I have been doing CAS since 8th grade at ISK and it has been the most rewarding experience. I have learned so much about the Kenyan people and culture, as well as myself, over these past seven years and I feel privileged to have been able to get involved in my community in this way. I have grown increasingly aware of the fact that many students, particularly back in the UK where I am from, never have the chance to do the things that we consider everyday at ISK.

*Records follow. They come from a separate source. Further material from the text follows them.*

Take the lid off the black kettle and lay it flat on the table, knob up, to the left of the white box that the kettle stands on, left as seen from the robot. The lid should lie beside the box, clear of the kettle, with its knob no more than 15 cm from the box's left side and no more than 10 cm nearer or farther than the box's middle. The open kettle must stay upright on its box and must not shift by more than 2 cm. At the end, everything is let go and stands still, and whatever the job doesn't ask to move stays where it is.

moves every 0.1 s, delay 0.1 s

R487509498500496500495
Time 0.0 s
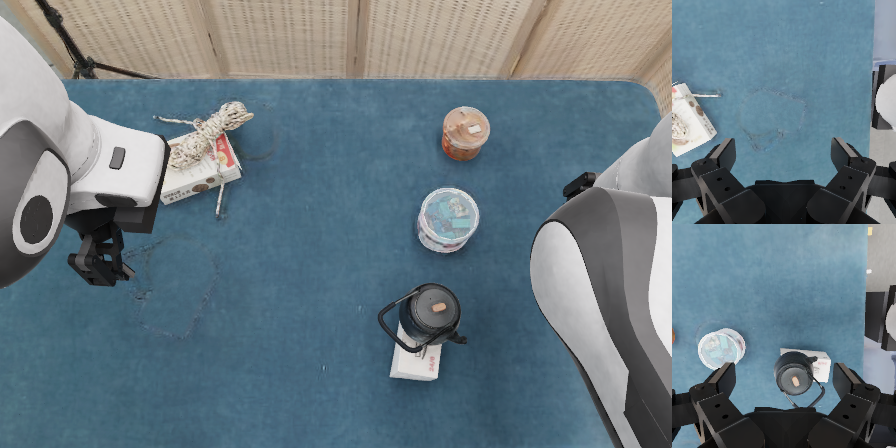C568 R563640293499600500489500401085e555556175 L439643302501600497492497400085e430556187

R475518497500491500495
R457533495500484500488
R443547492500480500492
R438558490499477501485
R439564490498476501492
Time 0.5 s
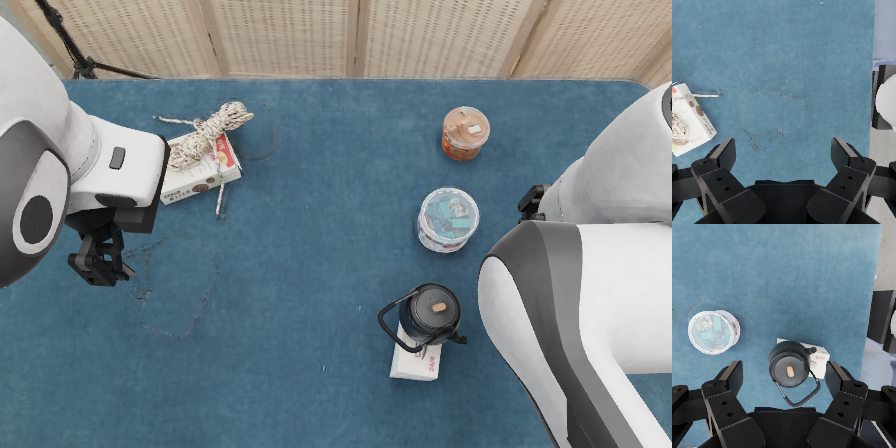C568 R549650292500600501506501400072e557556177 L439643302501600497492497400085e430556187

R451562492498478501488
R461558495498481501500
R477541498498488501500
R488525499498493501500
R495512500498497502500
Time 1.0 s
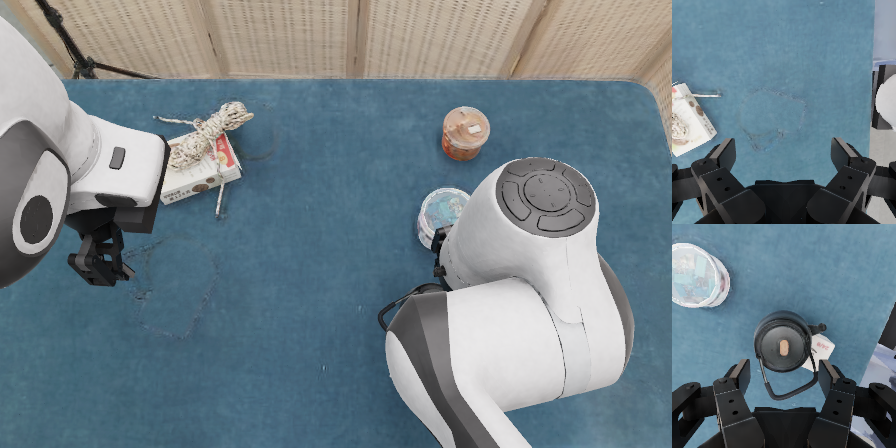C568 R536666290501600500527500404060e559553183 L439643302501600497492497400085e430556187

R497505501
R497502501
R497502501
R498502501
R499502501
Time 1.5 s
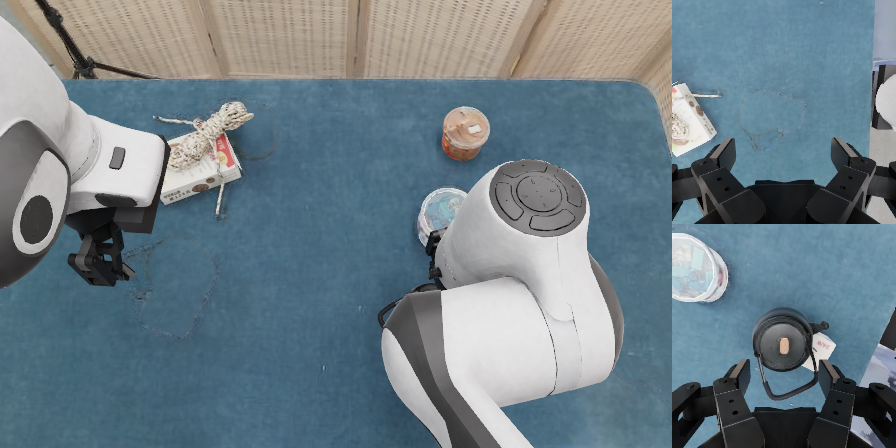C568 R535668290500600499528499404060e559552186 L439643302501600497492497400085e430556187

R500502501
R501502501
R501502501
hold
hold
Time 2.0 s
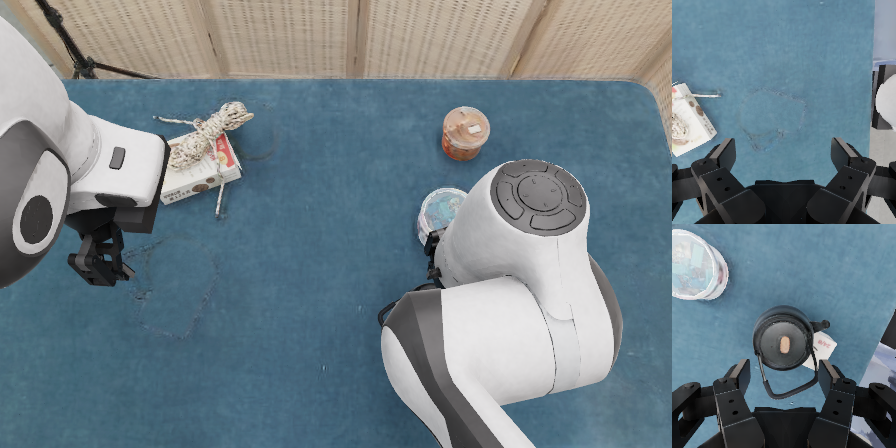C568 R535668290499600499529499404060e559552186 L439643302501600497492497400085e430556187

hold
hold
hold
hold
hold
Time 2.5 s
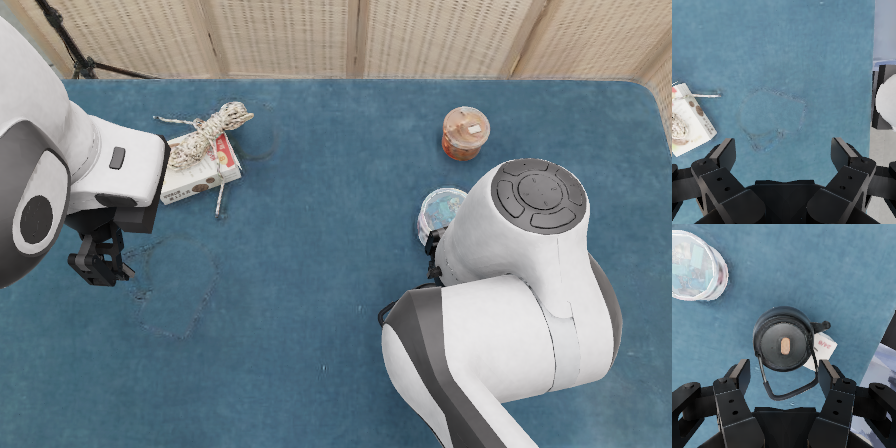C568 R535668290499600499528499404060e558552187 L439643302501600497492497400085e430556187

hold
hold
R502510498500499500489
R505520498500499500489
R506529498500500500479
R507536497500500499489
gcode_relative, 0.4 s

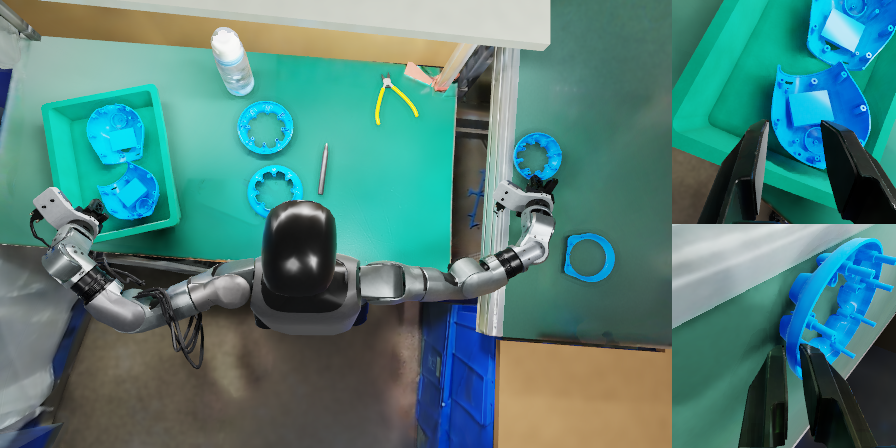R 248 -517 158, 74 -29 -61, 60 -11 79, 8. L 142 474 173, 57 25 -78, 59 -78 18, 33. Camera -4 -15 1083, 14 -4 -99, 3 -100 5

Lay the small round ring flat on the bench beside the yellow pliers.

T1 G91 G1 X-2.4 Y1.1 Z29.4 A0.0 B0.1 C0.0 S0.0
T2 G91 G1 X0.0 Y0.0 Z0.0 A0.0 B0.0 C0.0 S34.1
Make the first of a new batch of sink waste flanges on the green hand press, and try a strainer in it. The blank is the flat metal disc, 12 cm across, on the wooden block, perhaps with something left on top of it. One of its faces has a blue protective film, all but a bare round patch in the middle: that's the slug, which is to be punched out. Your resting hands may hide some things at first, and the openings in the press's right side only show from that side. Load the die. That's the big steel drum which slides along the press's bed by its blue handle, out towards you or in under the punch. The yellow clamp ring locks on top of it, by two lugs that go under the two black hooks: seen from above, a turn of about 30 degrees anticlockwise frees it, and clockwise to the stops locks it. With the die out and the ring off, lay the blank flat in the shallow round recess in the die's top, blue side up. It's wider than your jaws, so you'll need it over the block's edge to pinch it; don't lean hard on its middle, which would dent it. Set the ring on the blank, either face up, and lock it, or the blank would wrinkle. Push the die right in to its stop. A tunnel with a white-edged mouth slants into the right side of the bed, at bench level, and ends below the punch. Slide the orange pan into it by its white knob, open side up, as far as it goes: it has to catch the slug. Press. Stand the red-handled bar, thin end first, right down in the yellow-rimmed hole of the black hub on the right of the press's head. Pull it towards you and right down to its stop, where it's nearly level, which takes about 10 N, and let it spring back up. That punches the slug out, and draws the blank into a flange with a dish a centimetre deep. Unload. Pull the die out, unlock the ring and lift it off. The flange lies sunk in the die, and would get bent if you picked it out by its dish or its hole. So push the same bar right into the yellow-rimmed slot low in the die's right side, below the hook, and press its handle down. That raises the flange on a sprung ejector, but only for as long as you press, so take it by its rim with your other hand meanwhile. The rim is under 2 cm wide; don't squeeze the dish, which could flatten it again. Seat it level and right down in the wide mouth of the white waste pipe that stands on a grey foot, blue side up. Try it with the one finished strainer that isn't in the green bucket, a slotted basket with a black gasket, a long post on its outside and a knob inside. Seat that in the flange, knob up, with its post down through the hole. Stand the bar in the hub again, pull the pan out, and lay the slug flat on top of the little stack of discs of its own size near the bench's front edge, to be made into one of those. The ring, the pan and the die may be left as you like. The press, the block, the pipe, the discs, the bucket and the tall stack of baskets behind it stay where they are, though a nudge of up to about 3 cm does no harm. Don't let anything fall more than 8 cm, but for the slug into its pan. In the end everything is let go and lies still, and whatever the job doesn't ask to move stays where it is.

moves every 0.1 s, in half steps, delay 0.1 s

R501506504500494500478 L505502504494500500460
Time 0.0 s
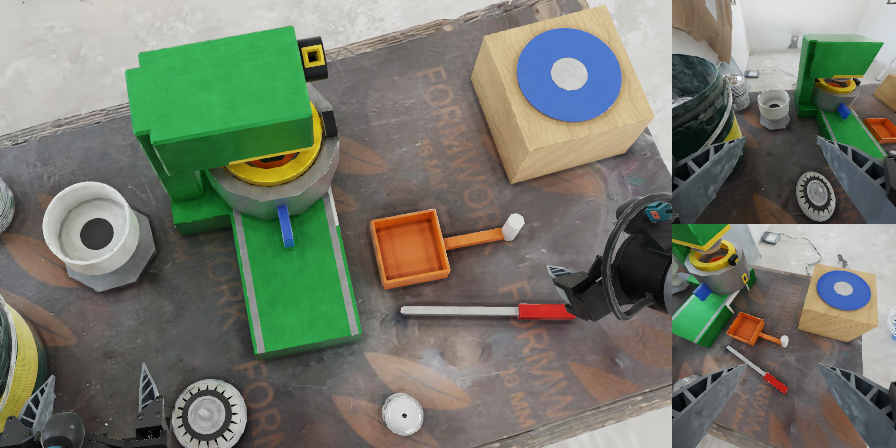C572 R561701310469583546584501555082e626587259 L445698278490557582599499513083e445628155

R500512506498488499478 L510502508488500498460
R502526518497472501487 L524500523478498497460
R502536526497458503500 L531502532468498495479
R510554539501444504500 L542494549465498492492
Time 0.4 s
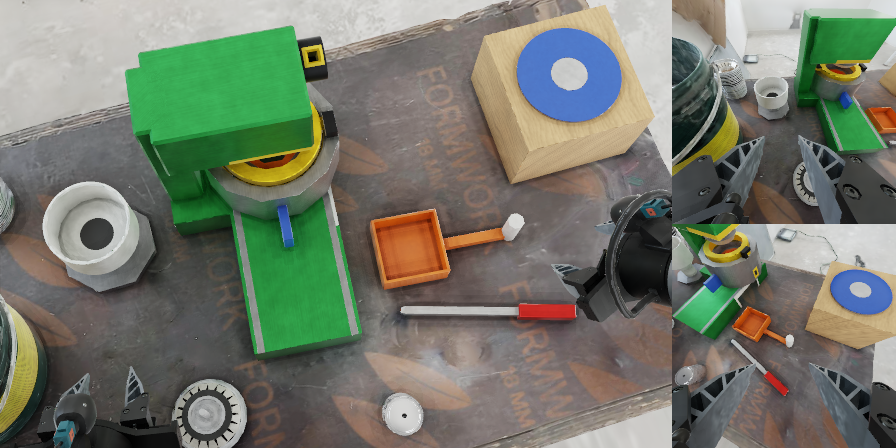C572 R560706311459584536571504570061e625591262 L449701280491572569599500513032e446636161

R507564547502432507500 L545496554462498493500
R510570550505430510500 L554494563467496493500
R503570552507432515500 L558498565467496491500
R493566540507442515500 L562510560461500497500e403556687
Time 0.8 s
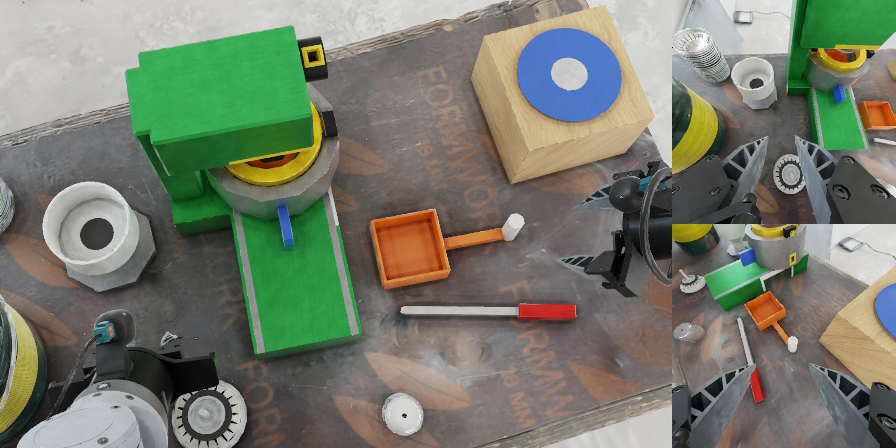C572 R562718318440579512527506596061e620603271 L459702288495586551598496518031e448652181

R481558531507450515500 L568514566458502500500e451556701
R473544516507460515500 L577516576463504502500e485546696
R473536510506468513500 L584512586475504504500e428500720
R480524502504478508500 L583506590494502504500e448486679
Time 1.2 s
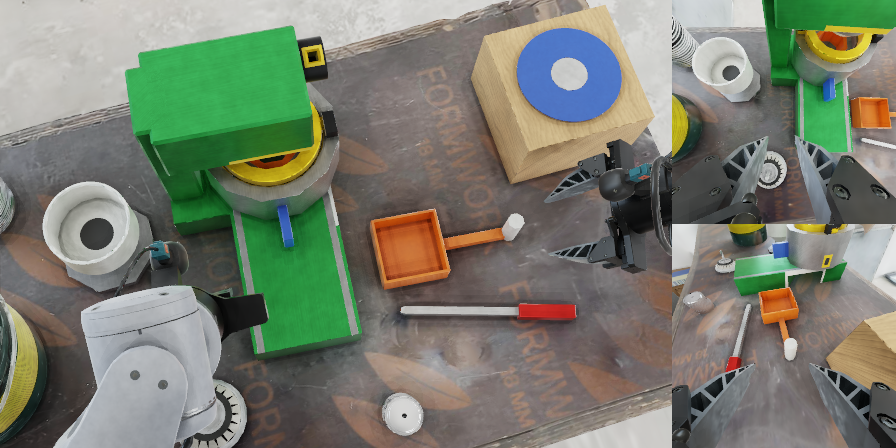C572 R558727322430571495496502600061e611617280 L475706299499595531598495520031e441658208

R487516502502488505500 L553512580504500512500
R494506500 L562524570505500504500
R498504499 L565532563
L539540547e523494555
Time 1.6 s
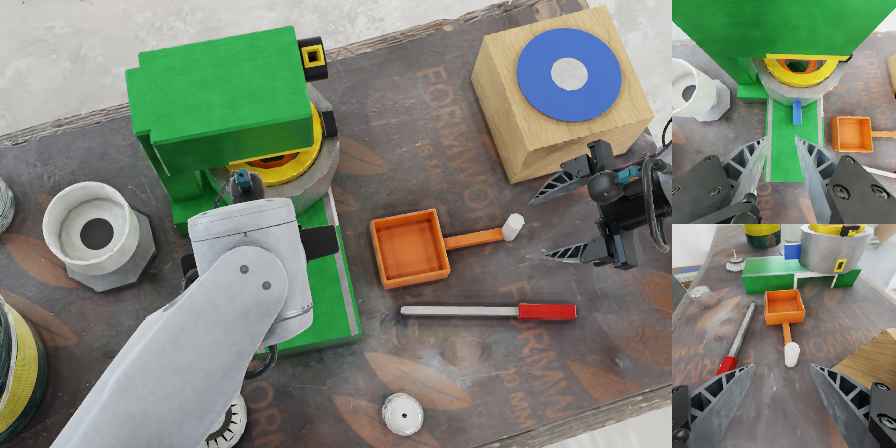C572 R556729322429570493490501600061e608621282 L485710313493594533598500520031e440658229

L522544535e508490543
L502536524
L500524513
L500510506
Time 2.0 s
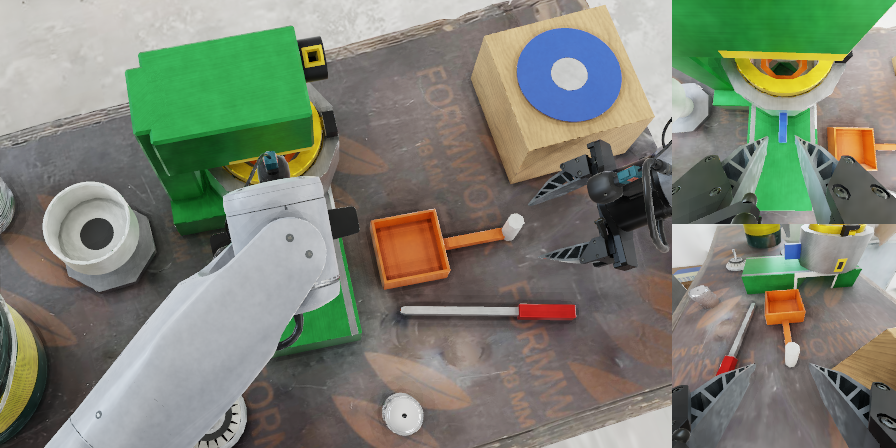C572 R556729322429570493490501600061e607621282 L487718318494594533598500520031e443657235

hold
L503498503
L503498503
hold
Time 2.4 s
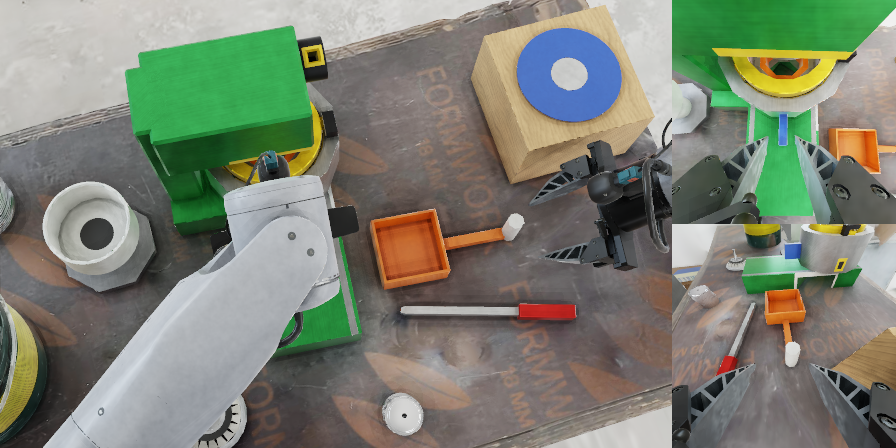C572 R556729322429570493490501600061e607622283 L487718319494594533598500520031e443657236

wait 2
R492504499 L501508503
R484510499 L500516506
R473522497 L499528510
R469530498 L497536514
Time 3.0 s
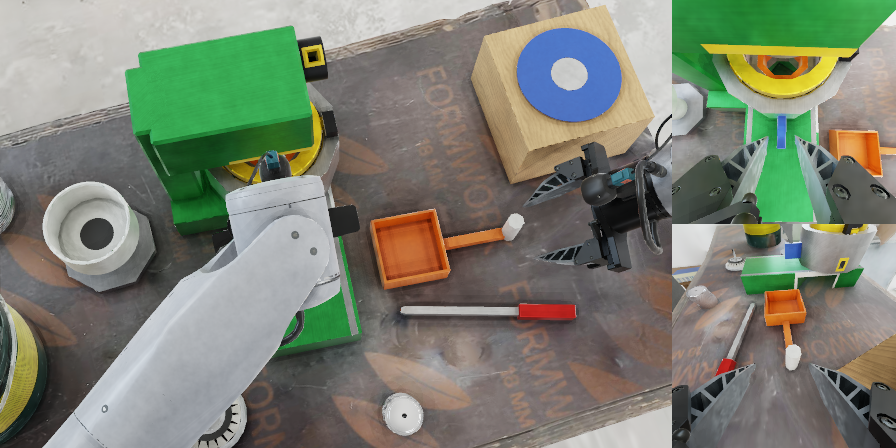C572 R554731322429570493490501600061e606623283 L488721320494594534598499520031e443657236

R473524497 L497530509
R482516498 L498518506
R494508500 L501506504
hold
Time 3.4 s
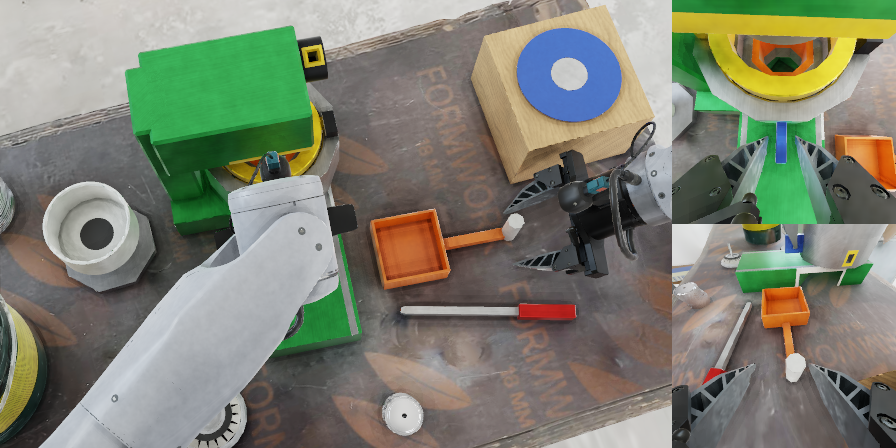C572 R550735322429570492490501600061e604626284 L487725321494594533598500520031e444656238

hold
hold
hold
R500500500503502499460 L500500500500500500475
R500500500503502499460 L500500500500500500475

My objectives coming into the CAS program were to, first and foremost, make as much positive change as I could. I wanted to be able to make a difference and understand more of what happens behind the scenes in Nairobi, catching a glimpse of sorts into the lives of those less fortunate than myself. I often feel extremely sheltered in the life that I lead and very cut off from the rest of the society. It's like my entire world is encapsulated in the school, my house, and the bus ride to and from the two. It's almost stifling, and one does yearn to break free of it all and see the reality of things. Another personal goal of mine was to gain confidence and interpersonal skills. At the start of CAS I was extremely introverted and shy and found it difficult to bond or direct others. Working with schoolchildren made me take on leadership roles and greater responsibility. I'm glad that I was pushed out of my comfort zone in CAS, it made me grow as a person.
I will be reflecting on the activities I have taken on in my senior year (reflections on activities I have taken in past years can be found on this blog).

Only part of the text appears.